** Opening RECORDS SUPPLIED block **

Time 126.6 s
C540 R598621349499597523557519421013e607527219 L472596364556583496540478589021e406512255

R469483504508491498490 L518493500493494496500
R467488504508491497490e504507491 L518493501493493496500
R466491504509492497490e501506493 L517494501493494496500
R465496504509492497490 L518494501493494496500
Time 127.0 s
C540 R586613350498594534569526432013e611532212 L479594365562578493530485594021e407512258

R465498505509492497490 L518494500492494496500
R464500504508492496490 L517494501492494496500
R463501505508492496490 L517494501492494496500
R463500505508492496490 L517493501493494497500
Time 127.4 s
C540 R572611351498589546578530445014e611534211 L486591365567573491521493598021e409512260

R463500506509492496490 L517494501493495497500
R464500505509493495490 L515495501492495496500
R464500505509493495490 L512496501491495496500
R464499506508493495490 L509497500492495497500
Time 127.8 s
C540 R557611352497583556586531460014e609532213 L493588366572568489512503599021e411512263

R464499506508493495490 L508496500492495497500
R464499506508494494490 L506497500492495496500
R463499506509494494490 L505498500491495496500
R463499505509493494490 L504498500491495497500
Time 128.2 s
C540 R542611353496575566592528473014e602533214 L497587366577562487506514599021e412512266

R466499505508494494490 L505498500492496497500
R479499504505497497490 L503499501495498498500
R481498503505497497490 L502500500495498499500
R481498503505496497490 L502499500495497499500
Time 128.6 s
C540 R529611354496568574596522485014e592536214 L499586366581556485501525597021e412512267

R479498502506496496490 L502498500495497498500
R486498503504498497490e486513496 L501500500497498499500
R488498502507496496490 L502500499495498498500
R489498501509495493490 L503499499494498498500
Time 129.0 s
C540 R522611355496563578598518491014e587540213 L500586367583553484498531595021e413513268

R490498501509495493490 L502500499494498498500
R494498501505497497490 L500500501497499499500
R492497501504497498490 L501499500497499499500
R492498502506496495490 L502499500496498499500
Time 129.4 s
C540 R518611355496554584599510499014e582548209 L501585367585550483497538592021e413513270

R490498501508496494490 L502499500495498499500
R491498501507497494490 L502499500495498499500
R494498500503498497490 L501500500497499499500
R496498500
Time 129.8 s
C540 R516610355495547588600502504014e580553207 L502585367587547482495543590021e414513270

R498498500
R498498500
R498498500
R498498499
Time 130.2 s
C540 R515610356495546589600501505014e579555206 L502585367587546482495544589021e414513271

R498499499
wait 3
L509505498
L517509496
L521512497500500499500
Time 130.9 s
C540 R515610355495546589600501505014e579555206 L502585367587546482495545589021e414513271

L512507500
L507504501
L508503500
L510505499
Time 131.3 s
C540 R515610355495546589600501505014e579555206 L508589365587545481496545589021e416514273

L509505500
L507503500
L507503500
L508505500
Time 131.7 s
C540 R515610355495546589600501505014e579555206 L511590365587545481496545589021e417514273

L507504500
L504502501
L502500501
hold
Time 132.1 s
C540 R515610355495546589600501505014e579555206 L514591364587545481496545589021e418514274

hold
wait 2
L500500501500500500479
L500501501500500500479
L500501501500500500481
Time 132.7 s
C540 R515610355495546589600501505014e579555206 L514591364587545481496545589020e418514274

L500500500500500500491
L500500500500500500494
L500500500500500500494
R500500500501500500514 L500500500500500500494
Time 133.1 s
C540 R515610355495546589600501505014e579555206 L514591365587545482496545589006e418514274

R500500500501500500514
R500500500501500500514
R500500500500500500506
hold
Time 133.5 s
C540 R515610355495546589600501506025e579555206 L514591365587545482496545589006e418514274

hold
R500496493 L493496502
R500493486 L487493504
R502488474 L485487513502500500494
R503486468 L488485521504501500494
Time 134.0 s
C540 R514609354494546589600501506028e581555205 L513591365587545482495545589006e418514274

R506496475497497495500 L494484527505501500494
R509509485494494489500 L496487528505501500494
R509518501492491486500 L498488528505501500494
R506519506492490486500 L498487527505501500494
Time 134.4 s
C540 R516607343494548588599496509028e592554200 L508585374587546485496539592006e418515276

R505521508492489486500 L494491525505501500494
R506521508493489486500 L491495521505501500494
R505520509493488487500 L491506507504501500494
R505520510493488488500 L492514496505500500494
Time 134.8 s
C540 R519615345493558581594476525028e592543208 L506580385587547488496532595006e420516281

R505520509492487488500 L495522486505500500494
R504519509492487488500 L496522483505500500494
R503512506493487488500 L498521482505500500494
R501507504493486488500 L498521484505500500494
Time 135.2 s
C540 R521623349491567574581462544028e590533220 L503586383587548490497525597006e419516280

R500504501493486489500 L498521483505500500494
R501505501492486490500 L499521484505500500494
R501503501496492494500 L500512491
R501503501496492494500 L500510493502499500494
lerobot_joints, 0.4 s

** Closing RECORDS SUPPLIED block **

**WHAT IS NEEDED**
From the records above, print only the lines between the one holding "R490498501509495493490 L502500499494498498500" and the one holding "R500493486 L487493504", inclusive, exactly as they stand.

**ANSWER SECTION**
R490498501509495493490 L502500499494498498500
R494498501505497497490 L500500501497499499500
R492497501504497498490 L501499500497499499500
R492498502506496495490 L502499500496498499500
Time 129.4 s
C540 R518611355496554584599510499014e582548209 L501585367585550483497538592021e413513270

R490498501508496494490 L502499500495498499500
R491498501507497494490 L502499500495498499500
R494498500503498497490 L501500500497499499500
R496498500
Time 129.8 s
C540 R516610355495547588600502504014e580553207 L502585367587547482495543590021e414513270

R498498500
R498498500
R498498500
R498498499
Time 130.2 s
C540 R515610356495546589600501505014e579555206 L502585367587546482495544589021e414513271

R498499499
wait 3
L509505498
L517509496
L521512497500500499500
Time 130.9 s
C540 R515610355495546589600501505014e579555206 L502585367587546482495545589021e414513271

L512507500
L507504501
L508503500
L510505499
Time 131.3 s
C540 R515610355495546589600501505014e579555206 L508589365587545481496545589021e416514273

L509505500
L507503500
L507503500
L508505500
Time 131.7 s
C540 R515610355495546589600501505014e579555206 L511590365587545481496545589021e417514273

L507504500
L504502501
L502500501
hold
Time 132.1 s
C540 R515610355495546589600501505014e579555206 L514591364587545481496545589021e418514274

hold
wait 2
L500500501500500500479
L500501501500500500479
L500501501500500500481
Time 132.7 s
C540 R515610355495546589600501505014e579555206 L514591364587545481496545589020e418514274

L500500500500500500491
L500500500500500500494
L500500500500500500494
R500500500501500500514 L500500500500500500494
Time 133.1 s
C540 R515610355495546589600501505014e579555206 L514591365587545482496545589006e418514274

R500500500501500500514
R500500500501500500514
R500500500500500500506
hold
Time 133.5 s
C540 R515610355495546589600501506025e579555206 L514591365587545482496545589006e418514274

hold
R500496493 L493496502
R500493486 L487493504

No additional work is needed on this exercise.